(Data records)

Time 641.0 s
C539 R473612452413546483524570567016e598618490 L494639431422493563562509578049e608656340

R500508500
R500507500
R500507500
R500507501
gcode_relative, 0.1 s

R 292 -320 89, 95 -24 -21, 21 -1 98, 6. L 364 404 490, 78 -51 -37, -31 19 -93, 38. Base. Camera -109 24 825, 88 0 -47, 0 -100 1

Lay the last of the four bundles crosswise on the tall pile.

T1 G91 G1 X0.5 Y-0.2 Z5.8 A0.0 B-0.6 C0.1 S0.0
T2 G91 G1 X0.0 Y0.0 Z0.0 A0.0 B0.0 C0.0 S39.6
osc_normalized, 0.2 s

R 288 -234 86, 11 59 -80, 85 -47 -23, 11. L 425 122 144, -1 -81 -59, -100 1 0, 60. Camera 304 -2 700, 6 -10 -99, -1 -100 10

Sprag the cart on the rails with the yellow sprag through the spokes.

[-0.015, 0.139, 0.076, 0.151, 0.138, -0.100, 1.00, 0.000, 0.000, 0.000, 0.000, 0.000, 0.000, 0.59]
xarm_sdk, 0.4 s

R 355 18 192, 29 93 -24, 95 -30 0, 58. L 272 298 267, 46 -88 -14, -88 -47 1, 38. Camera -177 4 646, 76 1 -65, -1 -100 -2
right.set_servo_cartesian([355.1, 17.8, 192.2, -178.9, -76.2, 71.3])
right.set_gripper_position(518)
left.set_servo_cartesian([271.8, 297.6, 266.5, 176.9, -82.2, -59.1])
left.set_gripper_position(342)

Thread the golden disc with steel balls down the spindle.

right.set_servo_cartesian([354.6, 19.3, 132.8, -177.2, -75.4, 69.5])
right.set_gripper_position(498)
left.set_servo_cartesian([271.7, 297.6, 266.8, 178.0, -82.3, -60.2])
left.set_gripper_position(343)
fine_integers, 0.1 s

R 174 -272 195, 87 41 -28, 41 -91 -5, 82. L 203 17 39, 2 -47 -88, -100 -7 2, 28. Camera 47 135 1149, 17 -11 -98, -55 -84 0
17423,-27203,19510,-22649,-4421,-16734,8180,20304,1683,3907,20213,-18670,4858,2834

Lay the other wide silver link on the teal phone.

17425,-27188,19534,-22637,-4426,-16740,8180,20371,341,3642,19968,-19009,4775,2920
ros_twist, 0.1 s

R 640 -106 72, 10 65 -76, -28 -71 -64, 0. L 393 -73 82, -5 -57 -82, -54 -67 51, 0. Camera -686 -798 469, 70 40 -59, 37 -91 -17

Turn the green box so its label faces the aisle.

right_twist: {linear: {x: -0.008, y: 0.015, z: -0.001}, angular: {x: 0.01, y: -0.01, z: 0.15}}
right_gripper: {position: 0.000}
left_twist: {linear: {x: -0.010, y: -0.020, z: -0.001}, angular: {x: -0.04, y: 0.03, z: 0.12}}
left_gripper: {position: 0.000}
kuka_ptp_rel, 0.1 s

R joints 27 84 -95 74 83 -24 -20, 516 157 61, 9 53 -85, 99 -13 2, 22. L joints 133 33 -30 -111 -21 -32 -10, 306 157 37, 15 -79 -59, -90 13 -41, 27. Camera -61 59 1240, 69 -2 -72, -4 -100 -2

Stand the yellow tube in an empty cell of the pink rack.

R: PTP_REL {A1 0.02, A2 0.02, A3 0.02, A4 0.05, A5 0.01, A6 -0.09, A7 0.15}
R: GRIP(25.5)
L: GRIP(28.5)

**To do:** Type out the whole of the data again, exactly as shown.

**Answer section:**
Time 641.0 s
C539 R473612452413546483524570567016e598618490 L494639431422493563562509578049e608656340

R500508500
R500507500
R500507500
R500507501
gcode_relative, 0.1 s

R 292 -320 89, 95 -24 -21, 21 -1 98, 6. L 364 404 490, 78 -51 -37, -31 19 -93, 38. Base. Camera -109 24 825, 88 0 -47, 0 -100 1

Lay the last of the four bundles crosswise on the tall pile.

T1 G91 G1 X0.5 Y-0.2 Z5.8 A0.0 B-0.6 C0.1 S0.0
T2 G91 G1 X0.0 Y0.0 Z0.0 A0.0 B0.0 C0.0 S39.6
osc_normalized, 0.2 s

R 288 -234 86, 11 59 -80, 85 -47 -23, 11. L 425 122 144, -1 -81 -59, -100 1 0, 60. Camera 304 -2 700, 6 -10 -99, -1 -100 10

Sprag the cart on the rails with the yellow sprag through the spokes.

[-0.015, 0.139, 0.076, 0.151, 0.138, -0.100, 1.00, 0.000, 0.000, 0.000, 0.000, 0.000, 0.000, 0.59]
xarm_sdk, 0.4 s

R 355 18 192, 29 93 -24, 95 -30 0, 58. L 272 298 267, 46 -88 -14, -88 -47 1, 38. Camera -177 4 646, 76 1 -65, -1 -100 -2
right.set_servo_cartesian([355.1, 17.8, 192.2, -178.9, -76.2, 71.3])
right.set_gripper_position(518)
left.set_servo_cartesian([271.8, 297.6, 266.5, 176.9, -82.2, -59.1])
left.set_gripper_position(342)

Thread the golden disc with steel balls down the spindle.

right.set_servo_cartesian([354.6, 19.3, 132.8, -177.2, -75.4, 69.5])
right.set_gripper_position(498)
left.set_servo_cartesian([271.7, 297.6, 266.8, 178.0, -82.3, -60.2])
left.set_gripper_position(343)
fine_integers, 0.1 s

R 174 -272 195, 87 41 -28, 41 -91 -5, 82. L 203 17 39, 2 -47 -88, -100 -7 2, 28. Camera 47 135 1149, 17 -11 -98, -55 -84 0
17423,-27203,19510,-22649,-4421,-16734,8180,20304,1683,3907,20213,-18670,4858,2834

Lay the other wide silver link on the teal phone.

17425,-27188,19534,-22637,-4426,-16740,8180,20371,341,3642,19968,-19009,4775,2920
ros_twist, 0.1 s

R 640 -106 72, 10 65 -76, -28 -71 -64, 0. L 393 -73 82, -5 -57 -82, -54 -67 51, 0. Camera -686 -798 469, 70 40 -59, 37 -91 -17

Turn the green box so its label faces the aisle.

right_twist: {linear: {x: -0.008, y: 0.015, z: -0.001}, angular: {x: 0.01, y: -0.01, z: 0.15}}
right_gripper: {position: 0.000}
left_twist: {linear: {x: -0.010, y: -0.020, z: -0.001}, angular: {x: -0.04, y: 0.03, z: 0.12}}
left_gripper: {position: 0.000}
kuka_ptp_rel, 0.1 s

R joints 27 84 -95 74 83 -24 -20, 516 157 61, 9 53 -85, 99 -13 2, 22. L joints 133 33 -30 -111 -21 -32 -10, 306 157 37, 15 -79 -59, -90 13 -41, 27. Camera -61 59 1240, 69 -2 -72, -4 -100 -2

Stand the yellow tube in an empty cell of the pink rack.

R: PTP_REL {A1 0.02, A2 0.02, A3 0.02, A4 0.05, A5 0.01, A6 -0.09, A7 0.15}
R: GRIP(25.5)
L: GRIP(28.5)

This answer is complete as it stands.